The DevOps team recently consolidated its DevOps tools – GitHub, Jenkins and Checkmarx – and switched to GitLab, lowering its maintenance costs and improving operational efficiencies as a result.

“The tech team worked through a process, decided what was best and worked through the migration,” said Cresp. “Now they are extremely proud of the engineering and automation that we’ve got in place there.”

The DevOps toolchain consolidation effort had reduced the bank’s cloud usage costs by 60%, with about a 20% performance increase and at least 30% improvement in resilience across migrated workloads.

Many forward-looking banks have teamed up with financial technology (fintech) firms to develop new services and reach out to new customers.
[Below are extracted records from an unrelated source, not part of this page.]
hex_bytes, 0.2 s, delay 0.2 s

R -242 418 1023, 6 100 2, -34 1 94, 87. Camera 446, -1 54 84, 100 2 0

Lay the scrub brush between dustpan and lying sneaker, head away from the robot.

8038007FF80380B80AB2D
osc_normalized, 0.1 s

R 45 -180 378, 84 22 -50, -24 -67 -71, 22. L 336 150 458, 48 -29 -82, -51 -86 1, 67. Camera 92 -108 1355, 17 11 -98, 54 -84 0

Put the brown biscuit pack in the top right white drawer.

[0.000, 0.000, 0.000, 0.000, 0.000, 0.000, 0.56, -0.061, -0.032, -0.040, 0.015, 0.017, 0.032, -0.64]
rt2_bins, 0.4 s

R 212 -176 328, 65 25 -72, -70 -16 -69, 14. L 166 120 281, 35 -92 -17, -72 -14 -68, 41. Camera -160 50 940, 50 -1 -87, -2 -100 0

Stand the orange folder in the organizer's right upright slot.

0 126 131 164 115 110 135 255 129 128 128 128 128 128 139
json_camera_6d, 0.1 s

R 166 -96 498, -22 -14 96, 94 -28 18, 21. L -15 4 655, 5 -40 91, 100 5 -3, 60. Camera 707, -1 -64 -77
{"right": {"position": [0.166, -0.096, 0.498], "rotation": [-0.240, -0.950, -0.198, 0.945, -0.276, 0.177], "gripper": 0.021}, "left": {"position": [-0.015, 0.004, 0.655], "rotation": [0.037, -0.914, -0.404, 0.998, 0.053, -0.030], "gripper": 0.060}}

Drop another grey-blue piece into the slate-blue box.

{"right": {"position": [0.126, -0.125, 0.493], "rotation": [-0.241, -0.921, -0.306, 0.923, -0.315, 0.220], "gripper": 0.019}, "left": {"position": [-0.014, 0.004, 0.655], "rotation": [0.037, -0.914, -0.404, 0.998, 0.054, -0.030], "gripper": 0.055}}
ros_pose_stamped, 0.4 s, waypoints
Bendigo and Adelaide Bank is doing the same, with its APIs being used by the likes of mortgage provider Tic:Toc.

“We are using capability like that to make sure that, as we simplify and modernise, we are enabling ourselves to connect with partners and fintechs easily, because they’ll think of channels and ways of interacting with customers that we won’t be able to,” said Cresp.

While the bank’s CEO and board have been supportive of technology initiatives, Cresp, who has had a long career in financial services, is sparing no effort to emphasise the impact of his team’s work.

“We’ve invested heavily in storytelling to explain what we’ve done and how we’ve improved our risk and financial position, backed up by data,” he said. “That has injected more trust in what we’re doing and how we’re going about it.”